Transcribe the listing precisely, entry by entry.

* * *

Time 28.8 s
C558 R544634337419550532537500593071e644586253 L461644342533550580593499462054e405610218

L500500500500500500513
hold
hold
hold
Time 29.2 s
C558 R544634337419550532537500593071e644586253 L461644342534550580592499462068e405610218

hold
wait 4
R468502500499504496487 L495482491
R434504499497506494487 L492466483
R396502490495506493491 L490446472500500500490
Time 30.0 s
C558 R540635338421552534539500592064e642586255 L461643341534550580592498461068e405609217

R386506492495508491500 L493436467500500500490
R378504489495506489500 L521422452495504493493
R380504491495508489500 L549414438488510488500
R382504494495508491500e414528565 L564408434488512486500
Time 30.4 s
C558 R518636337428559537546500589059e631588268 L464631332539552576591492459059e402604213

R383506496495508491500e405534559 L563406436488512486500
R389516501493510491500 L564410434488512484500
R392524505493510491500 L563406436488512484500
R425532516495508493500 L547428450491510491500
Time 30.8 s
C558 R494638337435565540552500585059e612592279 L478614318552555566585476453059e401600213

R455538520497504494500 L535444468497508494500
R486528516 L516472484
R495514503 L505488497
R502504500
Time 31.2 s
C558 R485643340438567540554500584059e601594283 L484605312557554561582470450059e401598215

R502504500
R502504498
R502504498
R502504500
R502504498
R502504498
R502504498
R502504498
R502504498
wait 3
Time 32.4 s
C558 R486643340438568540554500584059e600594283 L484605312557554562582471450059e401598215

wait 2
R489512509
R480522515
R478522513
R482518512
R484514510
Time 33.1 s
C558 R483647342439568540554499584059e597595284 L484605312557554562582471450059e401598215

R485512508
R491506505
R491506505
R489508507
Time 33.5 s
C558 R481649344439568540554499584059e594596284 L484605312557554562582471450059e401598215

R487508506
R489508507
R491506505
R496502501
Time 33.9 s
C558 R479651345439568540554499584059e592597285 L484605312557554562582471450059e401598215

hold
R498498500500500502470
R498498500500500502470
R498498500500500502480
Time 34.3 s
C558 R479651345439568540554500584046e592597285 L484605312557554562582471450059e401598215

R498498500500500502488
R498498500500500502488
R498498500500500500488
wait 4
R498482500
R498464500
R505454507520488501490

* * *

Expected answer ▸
Time 28.8 s
C558 R544634337419550532537500593071e644586253 L461644342533550580593499462054e405610218

L500500500500500500513
hold
hold
hold
Time 29.2 s
C558 R544634337419550532537500593071e644586253 L461644342534550580592499462068e405610218

hold
wait 4
R468502500499504496487 L495482491
R434504499497506494487 L492466483
R396502490495506493491 L490446472500500500490
Time 30.0 s
C558 R540635338421552534539500592064e642586255 L461643341534550580592498461068e405609217

R386506492495508491500 L493436467500500500490
R378504489495506489500 L521422452495504493493
R380504491495508489500 L549414438488510488500
R382504494495508491500e414528565 L564408434488512486500
Time 30.4 s
C558 R518636337428559537546500589059e631588268 L464631332539552576591492459059e402604213

R383506496495508491500e405534559 L563406436488512486500
R389516501493510491500 L564410434488512484500
R392524505493510491500 L563406436488512484500
R425532516495508493500 L547428450491510491500
Time 30.8 s
C558 R494638337435565540552500585059e612592279 L478614318552555566585476453059e401600213

R455538520497504494500 L535444468497508494500
R486528516 L516472484
R495514503 L505488497
R502504500
Time 31.2 s
C558 R485643340438567540554500584059e601594283 L484605312557554561582470450059e401598215

R502504500
R502504498
R502504498
R502504500
R502504498
R502504498
R502504498
R502504498
R502504498
wait 3
Time 32.4 s
C558 R486643340438568540554500584059e600594283 L484605312557554562582471450059e401598215

wait 2
R489512509
R480522515
R478522513
R482518512
R484514510
Time 33.1 s
C558 R483647342439568540554499584059e597595284 L484605312557554562582471450059e401598215

R485512508
R491506505
R491506505
R489508507
Time 33.5 s
C558 R481649344439568540554499584059e594596284 L484605312557554562582471450059e401598215

R487508506
R489508507
R491506505
R496502501
Time 33.9 s
C558 R479651345439568540554499584059e592597285 L484605312557554562582471450059e401598215

hold
R498498500500500502470
R498498500500500502470
R498498500500500502480
Time 34.3 s
C558 R479651345439568540554500584046e592597285 L484605312557554562582471450059e401598215

R498498500500500502488
R498498500500500502488
R498498500500500500488
wait 4
R498482500
R498464500
R505454507520488501490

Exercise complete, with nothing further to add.